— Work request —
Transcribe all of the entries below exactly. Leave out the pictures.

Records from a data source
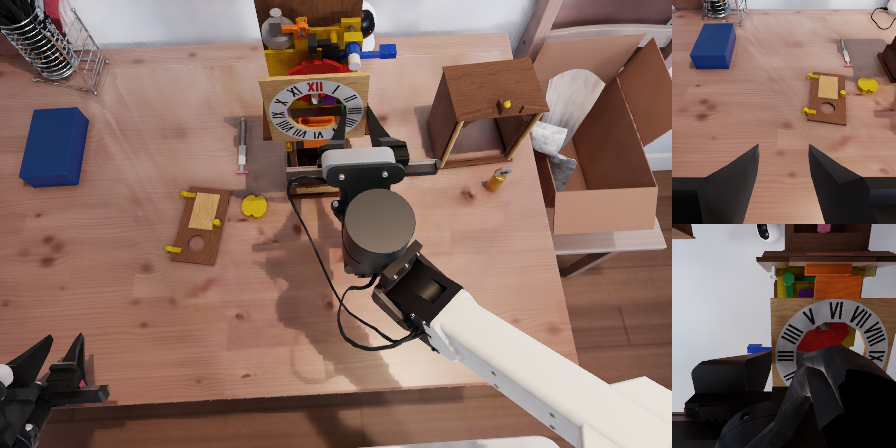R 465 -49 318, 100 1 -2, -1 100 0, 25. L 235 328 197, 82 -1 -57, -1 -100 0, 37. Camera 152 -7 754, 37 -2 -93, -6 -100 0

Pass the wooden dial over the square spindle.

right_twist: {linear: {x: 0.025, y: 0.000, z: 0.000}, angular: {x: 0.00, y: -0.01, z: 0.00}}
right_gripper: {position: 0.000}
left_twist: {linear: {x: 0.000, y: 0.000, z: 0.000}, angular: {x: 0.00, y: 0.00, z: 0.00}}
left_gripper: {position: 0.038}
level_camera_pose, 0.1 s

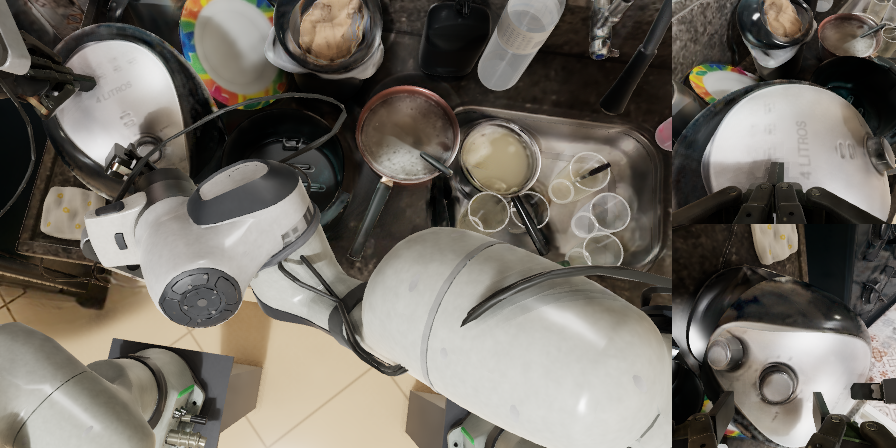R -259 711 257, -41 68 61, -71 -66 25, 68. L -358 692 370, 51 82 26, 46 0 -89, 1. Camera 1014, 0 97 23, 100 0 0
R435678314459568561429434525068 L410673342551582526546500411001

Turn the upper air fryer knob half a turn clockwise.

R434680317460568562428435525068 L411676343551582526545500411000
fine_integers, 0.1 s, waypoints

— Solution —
R 465 -49 318, 100 1 -2, -1 100 0, 25. L 235 328 197, 82 -1 -57, -1 -100 0, 37. Camera 152 -7 754, 37 -2 -93, -6 -100 0

Pass the wooden dial over the square spindle.

right_twist: {linear: {x: 0.025, y: 0.000, z: 0.000}, angular: {x: 0.00, y: -0.01, z: 0.00}}
right_gripper: {position: 0.000}
left_twist: {linear: {x: 0.000, y: 0.000, z: 0.000}, angular: {x: 0.00, y: 0.00, z: 0.00}}
left_gripper: {position: 0.038}
level_camera_pose, 0.1 s

R -259 711 257, -41 68 61, -71 -66 25, 68. L -358 692 370, 51 82 26, 46 0 -89, 1. Camera 1014, 0 97 23, 100 0 0
R435678314459568561429434525068 L410673342551582526546500411001

Turn the upper air fryer knob half a turn clockwise.

R434680317460568562428435525068 L411676343551582526545500411000
fine_integers, 0.1 s, waypoints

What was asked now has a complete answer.